W stronę dojrzałości – tak nazywa się najnowszy projekt finansowany przez Ministerstwo Zdrowia. Dzięki niemu licealiści dowiedzą się, że antykoncepcja prowadzi do depresji, prezerwatywy powodują raka, a zarodki rozmawiają ze swoimi mamami. A te zabobony nas, podatników, kosztują grube miliony.
Antykoncepcja to zło, które jest przyczyną mnóstwa problemów. Prowadzi do rozwodów, chorób (w tym raka), a nawet śmierci – a to wszystko w imię zysków wielkich korporacji. To nie żart – tego Ministerstwo Zdrowia zamierza uczyć młodzież w ramach projektu W stronę dojrzałości. Podatnicy za to zapłacą blisko 10 milionów złotych – bo w sumie jak balować, to nie za swoje, prawda?
Jak czytamy na oficjalnej stronie projektu:
Warsztaty dla młodzieży ze zdrowia prokreacyjnego powstały w wyniku realizacji zadania zleconego przez Ministra Zdrowia i będą dotyczyły problemów, z którymi aktualnie nastoletni uczniowie się zderzają.
W stronę dojrzałości to farsa za pieniądze podatników
Projekt ma na celu, jak zapewniają jego organizatorzy:
- Kształcenie umiejętności dokonywania właściwych wyborów w zakresie zdrowego stylu życia.
- Pozyskanie wiedzy nt. organizmu ludzkiego i zachodzących w nim zmian rozwojowych w okresie dojrzewania w perspektywie rodzicielstwa.
- Wsparcie młodzieży w przygotowaniu się do podjęcia przyszłych ról małżeńskich i rodzicielskich. Uświadomienie i uzasadnienie potrzeby przygotowania się do przyjęcia postawy odpowiedzialnego macierzyństwa i ojcostwa.
- Ukazanie tematyki zdrowia prokreacyjnego w aspekcie profilaktyki i leczenia niepłodności.
Zgodnie z nowoczesnymi trendami w edukacji, dzieci i młodzież mają dostęp do tak wyrafinowanych form kształcenia, jak średniej jakości film na YouTube, np. ten:
https://www.youtube.com/watch?time_continue=6&v=NmCByzPhfVU
DOwiemy się z niego między innymi, że antykoncepcja w gruncie rzeczy jest szkodliwa, zarówno dla zdrowia fizycznego, jak i psychicznego. Pani doktor nie boi się bowiem twierdzić, że używanie antykoncepcji zwiększyło ilość rozwodów w ostatnich dekadach. A w kolejnych materiałach wcale nie jest lepiej. Czy wiedzieliście na przykład, że zarodek potrafi powiedzieć swojej matce „jestem, przyjmij mnie, przygotuj dla mnie swoją podusię, kołderkę, pulchną kołyseczkę”? Ja też nie wiedziałem.
Co zatem powinni stosować młodzi ludzie, aby kontrolować swoją dzietność? Otóż, oczywiście, tylko i wyłącznie tzw. naprotechnologię – pseudonaukowe mambo-dżambo, niemające wiele wspólnego z medycyną, ale popierane przez kościół katolicki. No i mające słowo „technologia” w nazwie – brzmi lepiej i mądrzej niż „wstrzemięźliwość”.

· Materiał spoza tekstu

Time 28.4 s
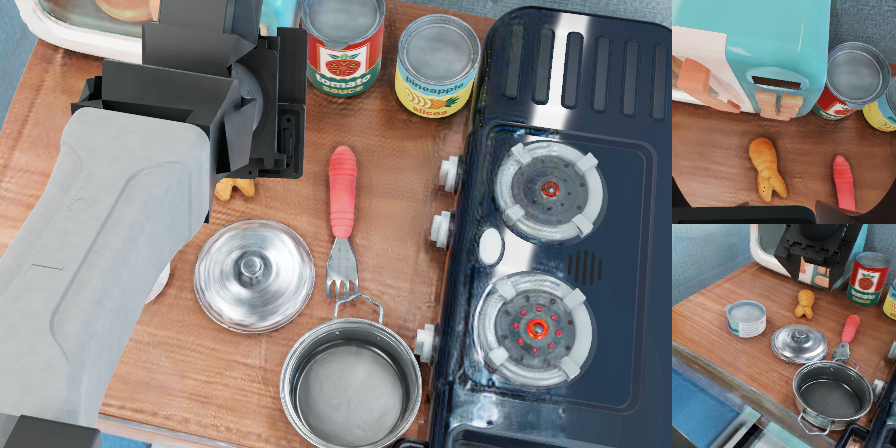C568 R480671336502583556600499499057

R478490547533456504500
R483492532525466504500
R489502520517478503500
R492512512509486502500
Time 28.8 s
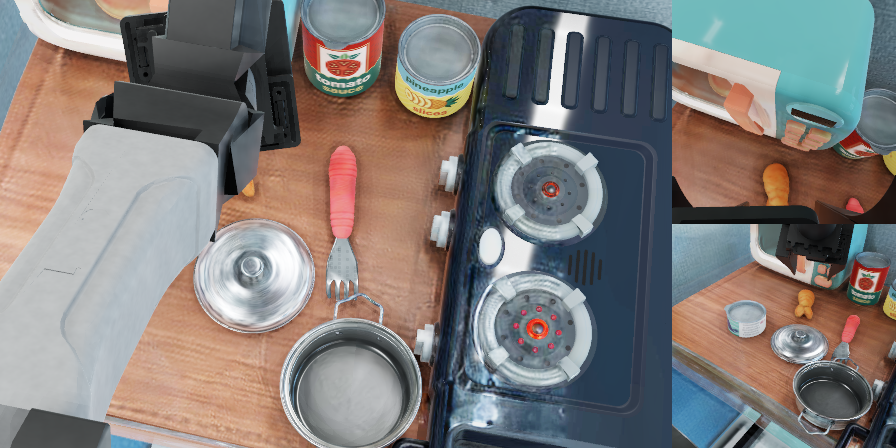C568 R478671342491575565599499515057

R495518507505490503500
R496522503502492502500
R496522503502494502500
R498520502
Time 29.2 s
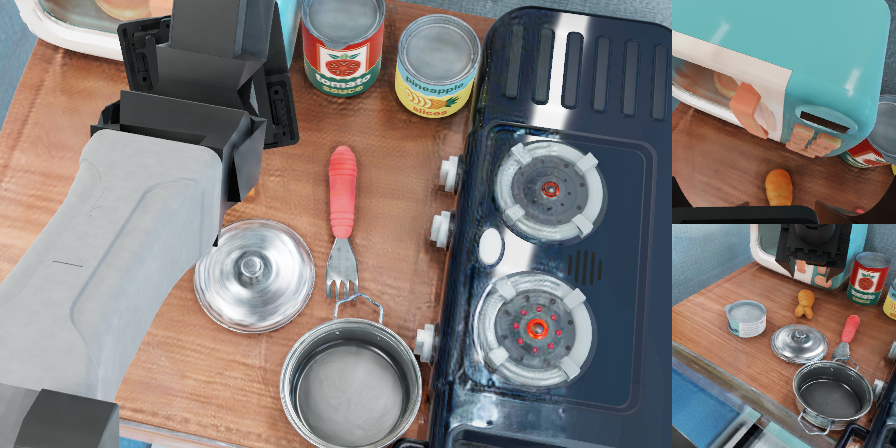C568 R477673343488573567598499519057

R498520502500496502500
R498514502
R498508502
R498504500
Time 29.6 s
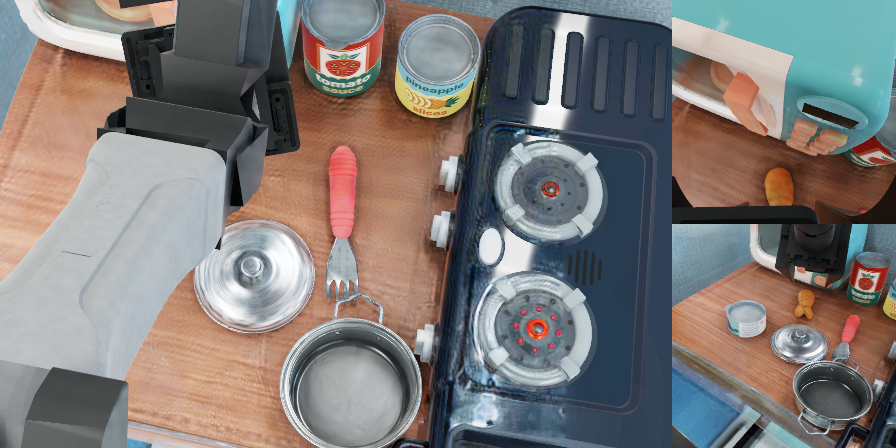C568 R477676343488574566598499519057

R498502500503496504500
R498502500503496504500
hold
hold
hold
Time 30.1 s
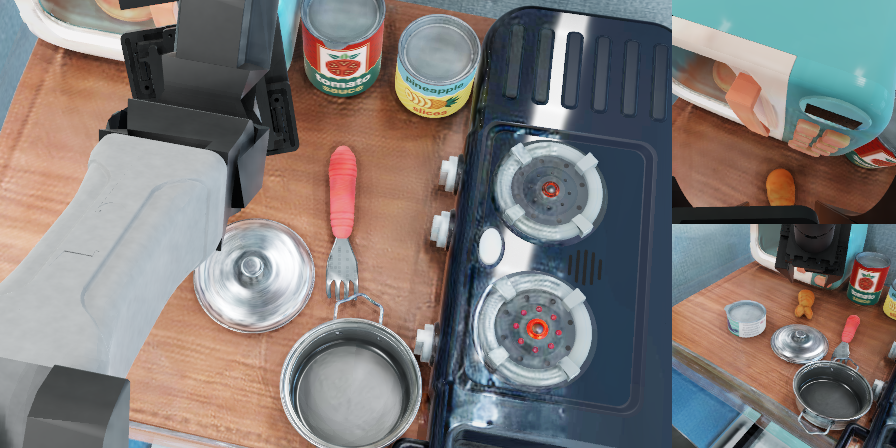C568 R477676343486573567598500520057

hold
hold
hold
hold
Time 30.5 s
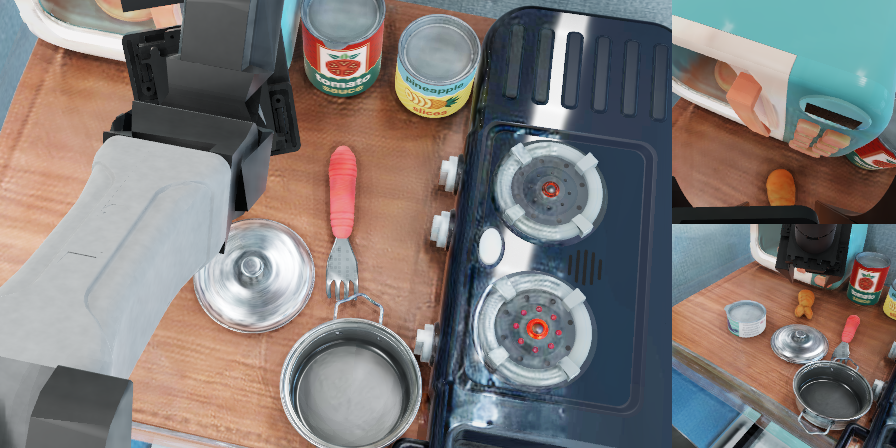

Co ważne, zajęć w ramach programu W stronę dojrzałości nie będą prowadzić nauczyciele (a przynajmniej nie ma takiego obligu), ale zewnętrzni tutorzy – za 42 zł za godzinę lekcyjną zajęć. Tutorzy muszą mieć wyższe wykształcenie (psychologiczne, medyczne lub pedagogiczne) i udokumentowane doświadczenie w prowadzeniu zajęć z profilaktyki zdrowotnej, a ponadto przejść szkolenie i zaliczyć wewnętrzny egzamin. Wymagane są też inne kwalifikacje: na tutorów poszukuje się osób, które
szanują wartości, podejścia, zwyczaje i wierzenia innych osób oraz niezbywalne prawo rodziców do wychowania własnych dzieci.
Brzmi ciekawie. Kto wie, może tutorzy będą musieli składać jakieś przysięgi, zakończone oczywiście frazą „tak mi dopomóż Bóg”? Bo filmy już umieszczone na stronie projektu jasno pokazują katolicki światopogląd organizatorów.